Build a great Mac app in 2026

Phil Zakharchenko

⏱ 180-min-workshop
beginner
intermediate
13:00-16:00, Monday, 18th May 2026
macOS is Apple’s oldest platform by far, and has a ton of exciting software and hardware history – and a lot of baggage.

I believe many ideas and apps can benefit from the richness of the Mac. But with so much functional complexity, and most documentation being outdated, how do you even get started building a Mac app in Swift? And, most importantly, how do you make it a great Mac app? Come see the talk to find out!

Outline

Introduction, and some brief history (7min)

I have a deep love for the Mac, but understand how it can feel to be overwhelmed by unfamiliar outdated terminology from decades ago when getting started. The role of the intro is to help orient the audience in the complex coordinate space that is Mac software today.

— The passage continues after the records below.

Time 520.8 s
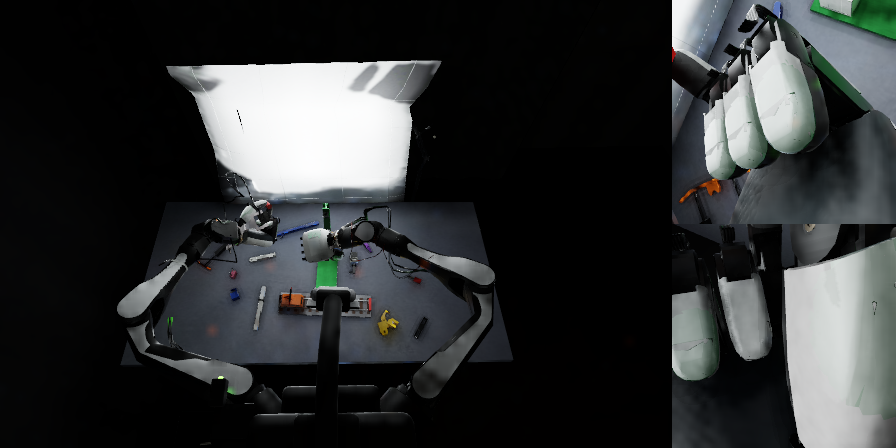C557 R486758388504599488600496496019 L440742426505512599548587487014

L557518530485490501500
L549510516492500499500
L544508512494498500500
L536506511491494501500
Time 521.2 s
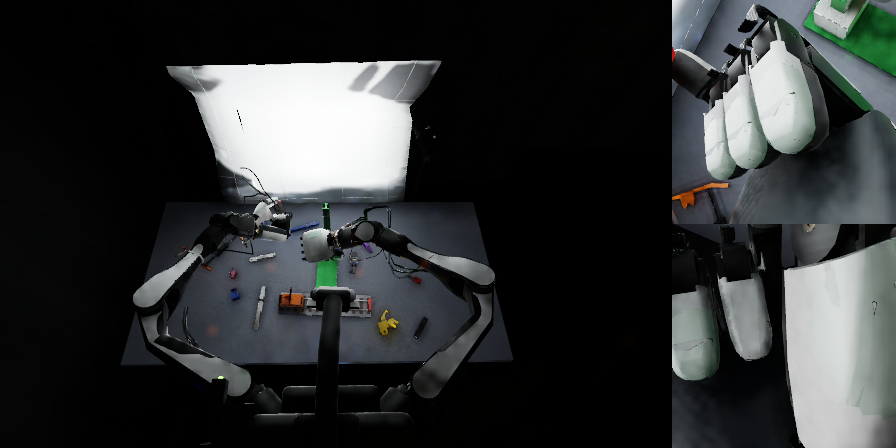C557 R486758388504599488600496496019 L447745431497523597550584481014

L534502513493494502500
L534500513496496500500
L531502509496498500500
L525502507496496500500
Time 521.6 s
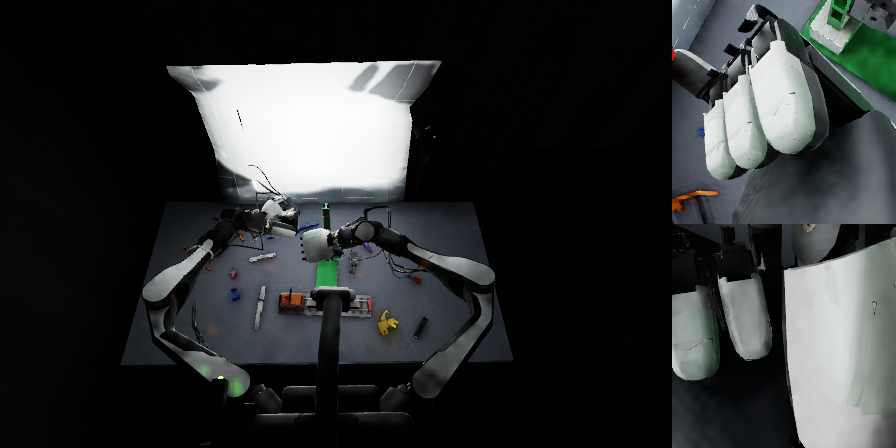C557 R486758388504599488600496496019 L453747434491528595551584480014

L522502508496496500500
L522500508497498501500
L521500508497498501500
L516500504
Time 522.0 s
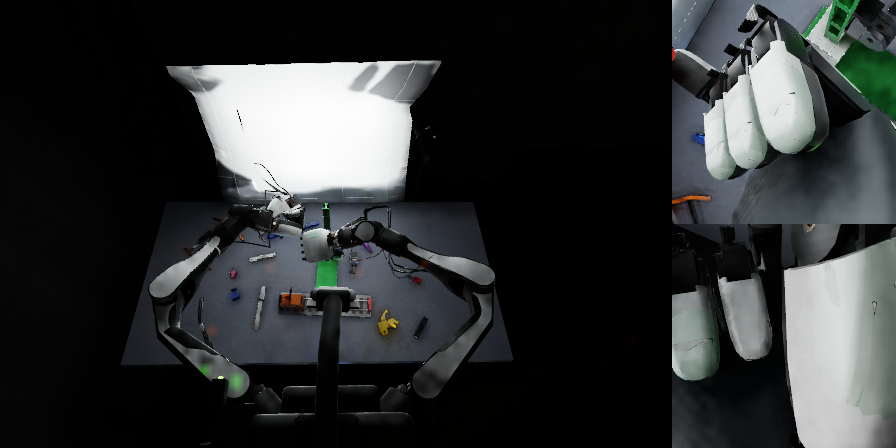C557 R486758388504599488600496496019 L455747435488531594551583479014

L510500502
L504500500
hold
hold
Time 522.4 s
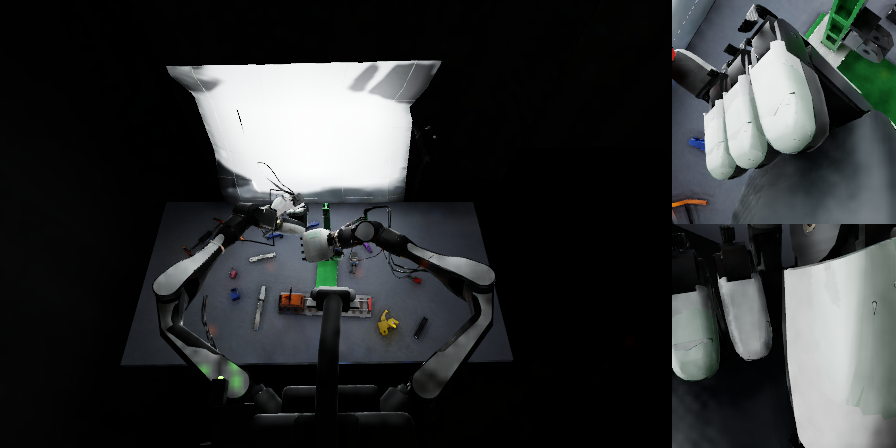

  • The evolution of Mac hardware and frameworks that powered it (Carbon, Cocoa, SwiftUI)
  • UI frameworks today: AppKit, SwiftUI, Mac Catalyst

Building our first Mac app (7-8min)

This is a hands-on section where we start with an empty macOS app and explore its foundational components.

  • Starting with SwiftUI
  • We build the empty app and explore what we have as a starting point.
    • Fundamental components of an app: scenes and windows, the menu bar, the Dock
  • Why I strongly suggest going native
    • Writing a Mac app in Swift provides a baseline user experience totally unachievable with other technologies like Electron.
    • None of the fundamental building blocks we got “for free” would be trivial to achieve.

What makes Mac, Mac (25min)

We work on our app to build a simple Mac-first task tracker app, discovering a few core concepts along the way, as well as how easy they are to take advantage of in SwiftUI.

  • Exploring controls
    • macOS provides many built-in controls that are surprising in their richness, such as the table view for displaying tabular data
  • How events flow through the application, and how clicks are different from key presses
  • The focus model: how input is handled and what the user expects
  • Responder chain: how to handle keyboard shortcuts and make them discoverable
  • When you need more, bridging is easy
    • SwiftUI and AppKit work seamlessly together, can be simpler than UIKit bridging on iOS / visionOS

Learning resources & takeaways (10min)

A lot of documentation on macOS development is severely outdated, and it’s hard to navigate the space when you’re new. My goal is to share my own learnings and suggest a few resources as starting points.

  • Finding answers to common questions and solutions to problems
  • Documentation Archive as a source of conceptual knowledge
  • Discovering and reaching out to people in the community

🏷 macOS
🏷 Swift
🏷 Apps
🏷 SwiftUI
🏷 AppKit

Phil Zakharchenko

Phil is a Mac platform engineer obsessed with software craft and intentional design. At Apple, he worked on flagship macOS features including the modernized menu architecture, Window Tiling, and Stage Manager. In 2023, he joined Software Applications Incorporated as the first hire to build Sky, a reimagining of the Mac interaction paradigm. The company was acquired in 2025 by OpenAI, where Phil is continuing to build thoughtful experiences for Apple platforms.